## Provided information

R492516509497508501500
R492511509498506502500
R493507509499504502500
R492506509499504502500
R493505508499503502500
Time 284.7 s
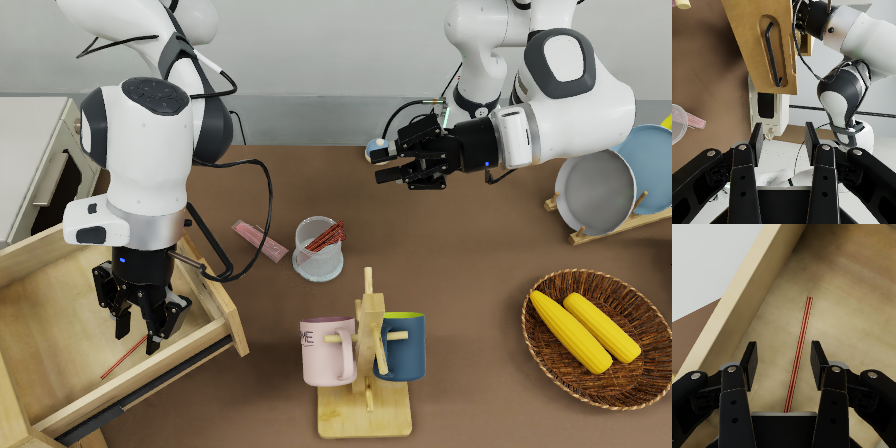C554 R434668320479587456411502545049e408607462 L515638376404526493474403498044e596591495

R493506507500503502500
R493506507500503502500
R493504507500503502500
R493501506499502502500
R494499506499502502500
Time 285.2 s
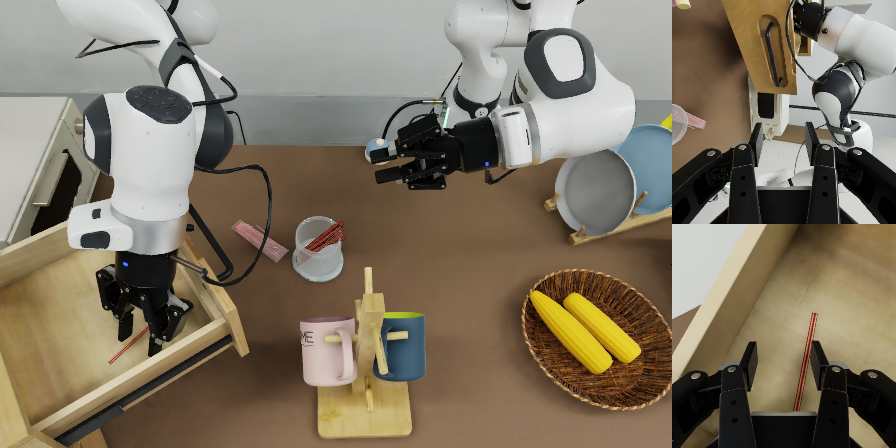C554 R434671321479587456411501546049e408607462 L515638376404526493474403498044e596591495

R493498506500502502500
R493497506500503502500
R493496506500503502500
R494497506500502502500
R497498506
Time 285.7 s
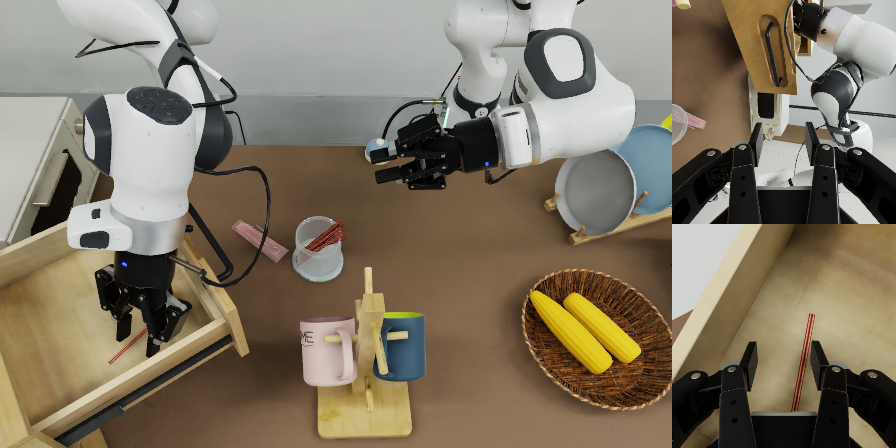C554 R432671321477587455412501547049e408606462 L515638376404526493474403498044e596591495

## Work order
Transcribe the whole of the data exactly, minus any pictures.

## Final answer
R492516509497508501500
R492511509498506502500
R493507509499504502500
R492506509499504502500
R493505508499503502500
Time 284.7 s
C554 R434668320479587456411502545049e408607462 L515638376404526493474403498044e596591495

R493506507500503502500
R493506507500503502500
R493504507500503502500
R493501506499502502500
R494499506499502502500
Time 285.2 s
C554 R434671321479587456411501546049e408607462 L515638376404526493474403498044e596591495

R493498506500502502500
R493497506500503502500
R493496506500503502500
R494497506500502502500
R497498506
Time 285.7 s
C554 R432671321477587455412501547049e408606462 L515638376404526493474403498044e596591495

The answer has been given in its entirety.